O ventilador girava e girava. O cômodo estava extremamente quente e abafado, mesmo com o ritmo insistente do objeto do teto, que trabalhava com sucesso quase nulo. Helena estava deitada em seu colchão duro, de barriga para cima, observando os movimentos circulares. Um de seus braços descansava ao lado do corpo, enquanto o outro pendulava do lado de fora da cama, sentindo com a ponta dos dedos o chão frio de cerâmica, onde descansava, perto de sua mão, uma caneta mordida. A camiseta velha que vestira estava completamente colada ao corpo suado, assim como o lençol retorcido que na noite anterior cobria a cama.
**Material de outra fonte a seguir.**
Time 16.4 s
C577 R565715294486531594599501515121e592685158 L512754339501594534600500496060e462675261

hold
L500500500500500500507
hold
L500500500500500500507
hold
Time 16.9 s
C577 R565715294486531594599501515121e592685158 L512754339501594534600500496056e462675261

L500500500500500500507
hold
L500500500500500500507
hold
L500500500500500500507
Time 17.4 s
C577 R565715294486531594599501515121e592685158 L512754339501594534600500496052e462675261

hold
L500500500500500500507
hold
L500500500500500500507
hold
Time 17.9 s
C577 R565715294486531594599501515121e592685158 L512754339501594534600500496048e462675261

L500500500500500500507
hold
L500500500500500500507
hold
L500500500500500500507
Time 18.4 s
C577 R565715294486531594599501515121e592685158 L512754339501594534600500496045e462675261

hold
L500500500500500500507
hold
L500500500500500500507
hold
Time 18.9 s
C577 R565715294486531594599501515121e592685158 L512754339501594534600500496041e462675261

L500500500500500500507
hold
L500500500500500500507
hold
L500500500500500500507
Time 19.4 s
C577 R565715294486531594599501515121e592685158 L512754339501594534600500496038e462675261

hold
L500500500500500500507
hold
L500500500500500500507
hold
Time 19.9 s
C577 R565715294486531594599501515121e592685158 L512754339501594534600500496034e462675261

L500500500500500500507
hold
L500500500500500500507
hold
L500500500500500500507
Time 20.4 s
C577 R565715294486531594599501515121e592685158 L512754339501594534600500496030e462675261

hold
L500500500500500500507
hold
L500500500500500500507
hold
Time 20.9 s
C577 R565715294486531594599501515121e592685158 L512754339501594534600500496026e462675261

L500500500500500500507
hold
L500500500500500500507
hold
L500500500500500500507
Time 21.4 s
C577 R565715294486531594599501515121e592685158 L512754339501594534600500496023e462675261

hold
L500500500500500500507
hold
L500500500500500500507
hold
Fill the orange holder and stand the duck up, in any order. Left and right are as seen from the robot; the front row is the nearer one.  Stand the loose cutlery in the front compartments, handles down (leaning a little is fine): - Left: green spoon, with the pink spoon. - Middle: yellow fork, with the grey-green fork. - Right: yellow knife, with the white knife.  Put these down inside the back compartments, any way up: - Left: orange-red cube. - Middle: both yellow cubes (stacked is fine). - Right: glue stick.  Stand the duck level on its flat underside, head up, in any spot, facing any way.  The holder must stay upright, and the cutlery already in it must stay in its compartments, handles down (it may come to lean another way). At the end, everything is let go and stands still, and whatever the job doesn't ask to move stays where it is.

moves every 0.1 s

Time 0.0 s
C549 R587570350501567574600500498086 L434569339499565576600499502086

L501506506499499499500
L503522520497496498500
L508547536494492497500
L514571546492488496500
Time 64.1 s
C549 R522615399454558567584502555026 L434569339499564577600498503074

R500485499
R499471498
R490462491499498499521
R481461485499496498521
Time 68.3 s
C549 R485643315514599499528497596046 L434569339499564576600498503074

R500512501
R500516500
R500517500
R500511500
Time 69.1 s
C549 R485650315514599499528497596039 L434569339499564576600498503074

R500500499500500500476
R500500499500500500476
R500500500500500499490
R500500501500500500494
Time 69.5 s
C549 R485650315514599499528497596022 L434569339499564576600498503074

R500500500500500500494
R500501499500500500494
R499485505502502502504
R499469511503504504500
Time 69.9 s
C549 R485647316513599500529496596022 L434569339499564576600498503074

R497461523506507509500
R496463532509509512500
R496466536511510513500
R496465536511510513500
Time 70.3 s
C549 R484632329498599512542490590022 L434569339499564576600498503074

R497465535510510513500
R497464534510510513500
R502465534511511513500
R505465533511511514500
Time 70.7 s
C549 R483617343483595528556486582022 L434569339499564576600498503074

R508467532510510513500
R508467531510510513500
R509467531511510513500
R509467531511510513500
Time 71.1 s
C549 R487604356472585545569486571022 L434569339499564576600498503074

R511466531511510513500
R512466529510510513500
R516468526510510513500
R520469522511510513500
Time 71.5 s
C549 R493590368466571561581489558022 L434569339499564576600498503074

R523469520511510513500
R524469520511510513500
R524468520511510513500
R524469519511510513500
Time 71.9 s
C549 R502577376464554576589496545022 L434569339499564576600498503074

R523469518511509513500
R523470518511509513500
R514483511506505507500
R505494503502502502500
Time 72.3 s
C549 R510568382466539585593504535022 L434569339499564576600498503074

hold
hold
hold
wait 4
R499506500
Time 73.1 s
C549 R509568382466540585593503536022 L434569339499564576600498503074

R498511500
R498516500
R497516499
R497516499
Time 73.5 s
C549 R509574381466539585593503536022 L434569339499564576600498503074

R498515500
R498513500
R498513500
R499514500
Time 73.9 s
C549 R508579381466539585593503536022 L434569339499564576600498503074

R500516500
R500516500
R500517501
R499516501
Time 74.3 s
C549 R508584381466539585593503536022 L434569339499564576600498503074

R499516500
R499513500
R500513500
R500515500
As cortinas fechadas cor de vinho balançavam discretamente, mérito apenas do ventilador velho, já que da janela aberta não se tinha nem uma leve brisa. Sobre a cama, ao seu lado, um caderno velho aberto em uma página em branco refletia a única luz do quarto, uma lâmpada amarelada, estática e pálida. Revirou-se levemente, sem mudar de posição. Estivera deitada ali mais tempo do que seu tempo permitia. Forçou-se a pensar pela última vez, sem sucesso. Deu um longo suspiro, quando uma lágrima solitária escorreu pelo seu rosto.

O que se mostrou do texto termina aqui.